PowerShell has no interactive `top`. This snapshot is the closest one-liner; wrap it in `while ($true) { Clear-Host; ...; Start-Sleep 2 }` for refresh. Windows ships Task Manager (`taskmgr`) as the GUI equivalent.

cmd.exewindows
tasklist

cmd has no auto-refreshing process viewer — `tasklist` is a snapshot. Wrap in `for /l %i in () do @(cls & tasklist)` to loop, or open Task Manager (`taskmgr`).

Worked examples

Sort by memory instead of CPU

Bash
top -o %MEM
PowerShell
Get-Process | Sort-Object WorkingSet64 -Descending | Select-Object -First 20
cmd.exe
tasklist /v /fo table | sort /+65 /r

Refresh every 2 seconds

Bash
top -d 2
PowerShell
while ($true) { Clear-Host; Get-Process | Sort-Object CPU -Desc | Select-Object -First 20; Start-Sleep 2 }

Show only one user’s processes

Bash
top -u alice
PowerShell
Get-Process -IncludeUserName | Where-Object UserName -like "*alice*"
cmd.exe
tasklist /fi "username eq alice"

Gotchas

  • Linux `top` (procps-ng) and macOS / BSD `top` accept different flags — `top -o cpu` works on macOS, `top -o %CPU` on Linux. `htop` and `btop` are popular drop-in replacements with sane defaults.
  • Quit with `q` (lowercase); `Ctrl+C` also works but is rough. Inside `top`, press `M` to sort by memory, `P` for CPU.
  • `Get-Process` cannot show CPU usage *rate* — the `CPU` column is total CPU-seconds since the process started. For a live rate, use `Get-Counter "\Process(*)\% Processor Time"`.
  • `Get-Process -IncludeUserName` requires an elevated PowerShell session on Windows; without it the column is blank.

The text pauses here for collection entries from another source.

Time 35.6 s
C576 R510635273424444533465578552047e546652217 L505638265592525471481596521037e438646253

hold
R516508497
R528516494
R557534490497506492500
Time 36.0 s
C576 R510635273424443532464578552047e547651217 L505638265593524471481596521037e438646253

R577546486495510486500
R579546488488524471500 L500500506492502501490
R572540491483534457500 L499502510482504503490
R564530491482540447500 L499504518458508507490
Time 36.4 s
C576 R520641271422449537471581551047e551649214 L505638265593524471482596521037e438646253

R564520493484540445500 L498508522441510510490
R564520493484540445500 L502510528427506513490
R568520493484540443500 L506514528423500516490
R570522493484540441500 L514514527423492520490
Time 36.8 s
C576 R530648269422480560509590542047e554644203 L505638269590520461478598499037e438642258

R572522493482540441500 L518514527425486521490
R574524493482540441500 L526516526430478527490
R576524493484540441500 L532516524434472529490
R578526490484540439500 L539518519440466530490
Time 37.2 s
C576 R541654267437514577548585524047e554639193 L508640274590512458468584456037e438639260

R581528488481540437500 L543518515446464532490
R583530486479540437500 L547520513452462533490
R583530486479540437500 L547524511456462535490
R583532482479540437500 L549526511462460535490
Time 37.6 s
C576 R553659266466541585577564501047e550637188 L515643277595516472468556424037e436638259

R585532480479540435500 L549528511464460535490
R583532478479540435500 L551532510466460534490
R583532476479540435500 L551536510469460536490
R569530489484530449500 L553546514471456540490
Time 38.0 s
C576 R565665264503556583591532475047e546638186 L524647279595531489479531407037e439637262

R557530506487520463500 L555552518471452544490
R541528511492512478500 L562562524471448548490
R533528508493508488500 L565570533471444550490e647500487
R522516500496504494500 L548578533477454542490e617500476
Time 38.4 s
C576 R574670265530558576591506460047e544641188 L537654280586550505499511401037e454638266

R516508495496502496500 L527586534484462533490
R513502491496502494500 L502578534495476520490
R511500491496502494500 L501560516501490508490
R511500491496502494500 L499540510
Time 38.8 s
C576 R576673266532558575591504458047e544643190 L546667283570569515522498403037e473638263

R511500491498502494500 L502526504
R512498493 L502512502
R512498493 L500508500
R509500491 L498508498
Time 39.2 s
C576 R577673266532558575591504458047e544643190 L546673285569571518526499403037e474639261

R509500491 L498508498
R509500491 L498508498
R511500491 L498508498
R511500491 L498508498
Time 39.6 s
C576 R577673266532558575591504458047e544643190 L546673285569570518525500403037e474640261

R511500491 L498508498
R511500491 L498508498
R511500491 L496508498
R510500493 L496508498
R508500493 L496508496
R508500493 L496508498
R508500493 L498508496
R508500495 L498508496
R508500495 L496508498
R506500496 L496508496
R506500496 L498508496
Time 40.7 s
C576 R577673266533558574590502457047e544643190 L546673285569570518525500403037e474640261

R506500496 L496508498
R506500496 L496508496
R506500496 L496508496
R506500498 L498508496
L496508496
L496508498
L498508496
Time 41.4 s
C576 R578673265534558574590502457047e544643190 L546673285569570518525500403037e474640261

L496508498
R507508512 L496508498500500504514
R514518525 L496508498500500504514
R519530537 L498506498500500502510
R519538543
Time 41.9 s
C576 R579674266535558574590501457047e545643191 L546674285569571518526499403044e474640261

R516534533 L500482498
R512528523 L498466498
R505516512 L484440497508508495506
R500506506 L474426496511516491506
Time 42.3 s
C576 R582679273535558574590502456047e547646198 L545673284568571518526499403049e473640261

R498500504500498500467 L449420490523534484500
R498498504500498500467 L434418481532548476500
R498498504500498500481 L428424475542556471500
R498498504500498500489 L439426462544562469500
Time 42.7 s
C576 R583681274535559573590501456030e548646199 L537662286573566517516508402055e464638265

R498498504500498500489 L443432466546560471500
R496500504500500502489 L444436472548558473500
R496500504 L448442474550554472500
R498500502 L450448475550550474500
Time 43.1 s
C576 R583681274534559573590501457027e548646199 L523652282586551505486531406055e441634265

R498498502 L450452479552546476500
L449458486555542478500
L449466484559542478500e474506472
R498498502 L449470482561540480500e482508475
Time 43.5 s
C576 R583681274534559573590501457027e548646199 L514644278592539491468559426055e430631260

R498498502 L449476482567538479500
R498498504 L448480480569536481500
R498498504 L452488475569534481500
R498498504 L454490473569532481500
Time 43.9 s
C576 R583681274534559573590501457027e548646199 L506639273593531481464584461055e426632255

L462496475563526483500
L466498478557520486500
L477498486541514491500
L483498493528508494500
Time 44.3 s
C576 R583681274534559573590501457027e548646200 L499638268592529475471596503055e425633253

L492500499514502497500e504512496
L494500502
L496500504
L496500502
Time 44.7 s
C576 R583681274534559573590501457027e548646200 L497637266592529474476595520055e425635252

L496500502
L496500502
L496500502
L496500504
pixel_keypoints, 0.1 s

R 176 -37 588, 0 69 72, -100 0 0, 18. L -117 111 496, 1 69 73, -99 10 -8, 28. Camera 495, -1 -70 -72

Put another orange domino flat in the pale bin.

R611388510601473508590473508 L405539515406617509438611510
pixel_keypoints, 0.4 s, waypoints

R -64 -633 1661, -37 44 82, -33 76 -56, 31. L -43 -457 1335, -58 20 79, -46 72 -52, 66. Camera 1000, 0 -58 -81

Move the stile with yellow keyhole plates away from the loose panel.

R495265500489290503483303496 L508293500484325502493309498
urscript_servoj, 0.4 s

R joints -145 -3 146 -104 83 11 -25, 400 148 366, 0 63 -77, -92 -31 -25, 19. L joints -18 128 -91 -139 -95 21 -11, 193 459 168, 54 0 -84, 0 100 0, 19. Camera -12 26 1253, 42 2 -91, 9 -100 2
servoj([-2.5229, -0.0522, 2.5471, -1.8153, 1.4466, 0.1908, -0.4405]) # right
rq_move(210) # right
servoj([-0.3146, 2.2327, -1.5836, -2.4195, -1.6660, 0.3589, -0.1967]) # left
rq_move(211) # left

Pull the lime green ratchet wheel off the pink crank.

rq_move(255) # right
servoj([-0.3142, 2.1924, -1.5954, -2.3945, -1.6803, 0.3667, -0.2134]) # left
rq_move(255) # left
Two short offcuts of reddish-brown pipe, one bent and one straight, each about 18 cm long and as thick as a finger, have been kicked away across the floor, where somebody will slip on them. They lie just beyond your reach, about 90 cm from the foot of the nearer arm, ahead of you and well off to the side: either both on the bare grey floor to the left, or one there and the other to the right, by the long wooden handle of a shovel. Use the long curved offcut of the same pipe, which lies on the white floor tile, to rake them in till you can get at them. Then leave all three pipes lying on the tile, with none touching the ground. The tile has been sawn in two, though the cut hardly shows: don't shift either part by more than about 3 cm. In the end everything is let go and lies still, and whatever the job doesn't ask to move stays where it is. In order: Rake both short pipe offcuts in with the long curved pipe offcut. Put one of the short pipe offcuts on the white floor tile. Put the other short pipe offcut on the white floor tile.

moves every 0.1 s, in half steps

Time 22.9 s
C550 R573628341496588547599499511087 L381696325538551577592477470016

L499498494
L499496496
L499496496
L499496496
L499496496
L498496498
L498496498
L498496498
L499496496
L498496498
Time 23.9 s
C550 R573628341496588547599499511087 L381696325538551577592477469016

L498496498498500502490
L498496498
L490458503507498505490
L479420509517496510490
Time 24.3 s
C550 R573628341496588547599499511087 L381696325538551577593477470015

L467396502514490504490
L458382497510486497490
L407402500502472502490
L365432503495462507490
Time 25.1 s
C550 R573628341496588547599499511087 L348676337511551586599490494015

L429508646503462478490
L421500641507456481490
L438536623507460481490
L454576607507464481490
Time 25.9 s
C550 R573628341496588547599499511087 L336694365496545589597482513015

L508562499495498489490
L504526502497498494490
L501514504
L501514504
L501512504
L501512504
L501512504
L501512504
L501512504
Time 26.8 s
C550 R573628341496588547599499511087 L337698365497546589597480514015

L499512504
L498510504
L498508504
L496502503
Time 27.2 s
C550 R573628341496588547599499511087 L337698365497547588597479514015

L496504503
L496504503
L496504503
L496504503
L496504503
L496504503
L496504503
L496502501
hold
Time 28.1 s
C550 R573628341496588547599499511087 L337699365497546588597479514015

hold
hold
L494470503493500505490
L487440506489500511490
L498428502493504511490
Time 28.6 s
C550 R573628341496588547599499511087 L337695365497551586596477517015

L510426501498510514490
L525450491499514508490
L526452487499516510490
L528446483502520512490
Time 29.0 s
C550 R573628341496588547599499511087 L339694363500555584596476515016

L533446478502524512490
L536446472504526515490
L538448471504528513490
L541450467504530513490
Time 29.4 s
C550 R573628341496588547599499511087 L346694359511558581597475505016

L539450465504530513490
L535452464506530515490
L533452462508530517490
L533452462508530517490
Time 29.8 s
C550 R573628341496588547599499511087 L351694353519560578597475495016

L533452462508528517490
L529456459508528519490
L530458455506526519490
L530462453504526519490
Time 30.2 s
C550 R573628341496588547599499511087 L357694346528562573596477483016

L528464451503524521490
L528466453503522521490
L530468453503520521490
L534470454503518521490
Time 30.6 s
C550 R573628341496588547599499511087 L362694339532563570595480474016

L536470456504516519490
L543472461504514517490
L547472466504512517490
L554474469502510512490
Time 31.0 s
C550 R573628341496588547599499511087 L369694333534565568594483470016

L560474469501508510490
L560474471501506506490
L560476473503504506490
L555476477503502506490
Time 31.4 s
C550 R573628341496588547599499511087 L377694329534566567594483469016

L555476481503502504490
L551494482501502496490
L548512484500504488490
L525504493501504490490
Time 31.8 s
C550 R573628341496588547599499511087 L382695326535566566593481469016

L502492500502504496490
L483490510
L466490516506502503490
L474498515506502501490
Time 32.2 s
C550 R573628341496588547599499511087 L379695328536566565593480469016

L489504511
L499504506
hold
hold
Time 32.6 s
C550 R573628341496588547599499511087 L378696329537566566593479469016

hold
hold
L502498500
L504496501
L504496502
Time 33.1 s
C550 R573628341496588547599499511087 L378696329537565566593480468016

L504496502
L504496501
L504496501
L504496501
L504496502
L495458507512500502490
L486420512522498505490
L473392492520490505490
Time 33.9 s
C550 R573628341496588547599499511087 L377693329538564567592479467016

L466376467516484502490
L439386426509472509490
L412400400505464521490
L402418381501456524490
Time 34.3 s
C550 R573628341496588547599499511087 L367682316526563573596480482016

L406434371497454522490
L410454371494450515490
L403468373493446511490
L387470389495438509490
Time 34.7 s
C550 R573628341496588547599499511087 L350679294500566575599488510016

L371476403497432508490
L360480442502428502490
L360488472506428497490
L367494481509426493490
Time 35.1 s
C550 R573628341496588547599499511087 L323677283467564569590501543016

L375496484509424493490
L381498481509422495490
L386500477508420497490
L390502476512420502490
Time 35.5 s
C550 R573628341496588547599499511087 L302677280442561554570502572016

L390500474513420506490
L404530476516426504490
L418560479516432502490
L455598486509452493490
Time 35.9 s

WSL & PowerShell Core notes

pwshPowerShell Core has no built-in `top` cmdlet on any platform. `Get-Process | Sort-Object CPU -Descending | Select-Object -First 20` produces a snapshot that works identically on Windows, macOS, and Linux pwsh, but it is not interactive.
WSL`top` inside WSL only lists Linux processes. To see Windows processes from inside WSL, call `tasklist.exe` (or `pwsh.exe -c "Get-Process"`) through interop. Conversely, Task Manager on Windows does not list WSL-internal processes; only the `vmmem` / `wslservice` host shows up.